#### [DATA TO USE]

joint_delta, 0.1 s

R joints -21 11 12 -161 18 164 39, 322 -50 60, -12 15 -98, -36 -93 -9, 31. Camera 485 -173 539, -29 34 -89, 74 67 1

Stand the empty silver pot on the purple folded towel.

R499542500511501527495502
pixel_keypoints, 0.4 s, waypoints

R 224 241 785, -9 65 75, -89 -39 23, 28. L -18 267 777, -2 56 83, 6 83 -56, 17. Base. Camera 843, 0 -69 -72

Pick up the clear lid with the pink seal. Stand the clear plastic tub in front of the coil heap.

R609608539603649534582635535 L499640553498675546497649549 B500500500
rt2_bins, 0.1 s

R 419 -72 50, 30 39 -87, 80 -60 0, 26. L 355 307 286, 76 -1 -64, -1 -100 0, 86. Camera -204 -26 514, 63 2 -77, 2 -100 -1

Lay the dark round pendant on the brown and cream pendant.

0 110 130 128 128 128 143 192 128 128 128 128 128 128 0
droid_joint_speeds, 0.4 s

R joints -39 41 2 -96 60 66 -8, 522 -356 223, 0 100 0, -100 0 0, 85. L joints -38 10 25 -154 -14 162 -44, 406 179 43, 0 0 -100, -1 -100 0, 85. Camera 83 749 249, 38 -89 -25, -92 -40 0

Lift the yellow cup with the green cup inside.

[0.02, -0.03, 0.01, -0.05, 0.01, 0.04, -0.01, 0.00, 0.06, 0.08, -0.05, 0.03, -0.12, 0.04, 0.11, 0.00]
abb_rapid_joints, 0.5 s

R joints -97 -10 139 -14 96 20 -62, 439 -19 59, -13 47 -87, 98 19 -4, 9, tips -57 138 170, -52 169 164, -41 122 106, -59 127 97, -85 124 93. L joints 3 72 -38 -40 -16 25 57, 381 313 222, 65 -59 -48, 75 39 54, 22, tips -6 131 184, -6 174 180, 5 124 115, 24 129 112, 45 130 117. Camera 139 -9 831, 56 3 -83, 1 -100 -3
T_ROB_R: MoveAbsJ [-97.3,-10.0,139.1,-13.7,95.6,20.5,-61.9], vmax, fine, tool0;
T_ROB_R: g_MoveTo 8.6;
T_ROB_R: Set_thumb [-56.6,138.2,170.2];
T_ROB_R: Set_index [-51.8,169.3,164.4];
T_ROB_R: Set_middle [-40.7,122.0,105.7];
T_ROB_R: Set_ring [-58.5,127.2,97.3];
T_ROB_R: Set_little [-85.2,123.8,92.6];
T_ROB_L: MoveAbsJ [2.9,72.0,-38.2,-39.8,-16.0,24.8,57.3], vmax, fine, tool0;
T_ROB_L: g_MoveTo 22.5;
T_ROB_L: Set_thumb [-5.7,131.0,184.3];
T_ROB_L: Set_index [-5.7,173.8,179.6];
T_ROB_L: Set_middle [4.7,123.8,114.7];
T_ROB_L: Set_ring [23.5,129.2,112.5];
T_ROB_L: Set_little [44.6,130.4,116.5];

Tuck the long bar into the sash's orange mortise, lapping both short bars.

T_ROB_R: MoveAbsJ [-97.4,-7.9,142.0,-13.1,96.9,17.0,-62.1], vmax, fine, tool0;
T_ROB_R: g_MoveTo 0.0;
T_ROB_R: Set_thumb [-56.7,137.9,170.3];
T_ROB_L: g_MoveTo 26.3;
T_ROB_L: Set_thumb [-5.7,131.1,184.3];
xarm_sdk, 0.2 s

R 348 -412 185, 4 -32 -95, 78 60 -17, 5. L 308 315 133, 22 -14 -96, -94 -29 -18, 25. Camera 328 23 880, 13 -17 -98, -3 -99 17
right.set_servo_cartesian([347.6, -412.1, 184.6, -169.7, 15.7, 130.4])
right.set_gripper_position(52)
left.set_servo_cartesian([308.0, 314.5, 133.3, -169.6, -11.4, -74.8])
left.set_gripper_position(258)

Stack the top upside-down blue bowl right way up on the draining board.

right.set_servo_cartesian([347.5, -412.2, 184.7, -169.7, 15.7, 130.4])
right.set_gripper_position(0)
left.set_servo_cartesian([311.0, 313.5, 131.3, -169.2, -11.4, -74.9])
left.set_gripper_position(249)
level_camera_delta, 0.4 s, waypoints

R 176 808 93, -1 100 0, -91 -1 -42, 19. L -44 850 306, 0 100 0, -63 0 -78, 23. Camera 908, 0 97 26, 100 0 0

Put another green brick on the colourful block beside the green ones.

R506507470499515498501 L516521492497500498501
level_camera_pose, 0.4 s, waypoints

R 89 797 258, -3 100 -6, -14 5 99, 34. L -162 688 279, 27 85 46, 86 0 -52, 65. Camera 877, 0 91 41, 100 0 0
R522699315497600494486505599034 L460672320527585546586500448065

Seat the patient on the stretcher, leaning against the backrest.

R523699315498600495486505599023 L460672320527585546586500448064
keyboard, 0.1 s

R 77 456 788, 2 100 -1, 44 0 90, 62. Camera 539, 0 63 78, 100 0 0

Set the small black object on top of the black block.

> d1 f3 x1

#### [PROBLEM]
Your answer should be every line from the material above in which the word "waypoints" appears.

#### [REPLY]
pixel_keypoints, 0.4 s, waypoints
level_camera_delta, 0.4 s, waypoints
level_camera_pose, 0.4 s, waypoints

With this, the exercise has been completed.